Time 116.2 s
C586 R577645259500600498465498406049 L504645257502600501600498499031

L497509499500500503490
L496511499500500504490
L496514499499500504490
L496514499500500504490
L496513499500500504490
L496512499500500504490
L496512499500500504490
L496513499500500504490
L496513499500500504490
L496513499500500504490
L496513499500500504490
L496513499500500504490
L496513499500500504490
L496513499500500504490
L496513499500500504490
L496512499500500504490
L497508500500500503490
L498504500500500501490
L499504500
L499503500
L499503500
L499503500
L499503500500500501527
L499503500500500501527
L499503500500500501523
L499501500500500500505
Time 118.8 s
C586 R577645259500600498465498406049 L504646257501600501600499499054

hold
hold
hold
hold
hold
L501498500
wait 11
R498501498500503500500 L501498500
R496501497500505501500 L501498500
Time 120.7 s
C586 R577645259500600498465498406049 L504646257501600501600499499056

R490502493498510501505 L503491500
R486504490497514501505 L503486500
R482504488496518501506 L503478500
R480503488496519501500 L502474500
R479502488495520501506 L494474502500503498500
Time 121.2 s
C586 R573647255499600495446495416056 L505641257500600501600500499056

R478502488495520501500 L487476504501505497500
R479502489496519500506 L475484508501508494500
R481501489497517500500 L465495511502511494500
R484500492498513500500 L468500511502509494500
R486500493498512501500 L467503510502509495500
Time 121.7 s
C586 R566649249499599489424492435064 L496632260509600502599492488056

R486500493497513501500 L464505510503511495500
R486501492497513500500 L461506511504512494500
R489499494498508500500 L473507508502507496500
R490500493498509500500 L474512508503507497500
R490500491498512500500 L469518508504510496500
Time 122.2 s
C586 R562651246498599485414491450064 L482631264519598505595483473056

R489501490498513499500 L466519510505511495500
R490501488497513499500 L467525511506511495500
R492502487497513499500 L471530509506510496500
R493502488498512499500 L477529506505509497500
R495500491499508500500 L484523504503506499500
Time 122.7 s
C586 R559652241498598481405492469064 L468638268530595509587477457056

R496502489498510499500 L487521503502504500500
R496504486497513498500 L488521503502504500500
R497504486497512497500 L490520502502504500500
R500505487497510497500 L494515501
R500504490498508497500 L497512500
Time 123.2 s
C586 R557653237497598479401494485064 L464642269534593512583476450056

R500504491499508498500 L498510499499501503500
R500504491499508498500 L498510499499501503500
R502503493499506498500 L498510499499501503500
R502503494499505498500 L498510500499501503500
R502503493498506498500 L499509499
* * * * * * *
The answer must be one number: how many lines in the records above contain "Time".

8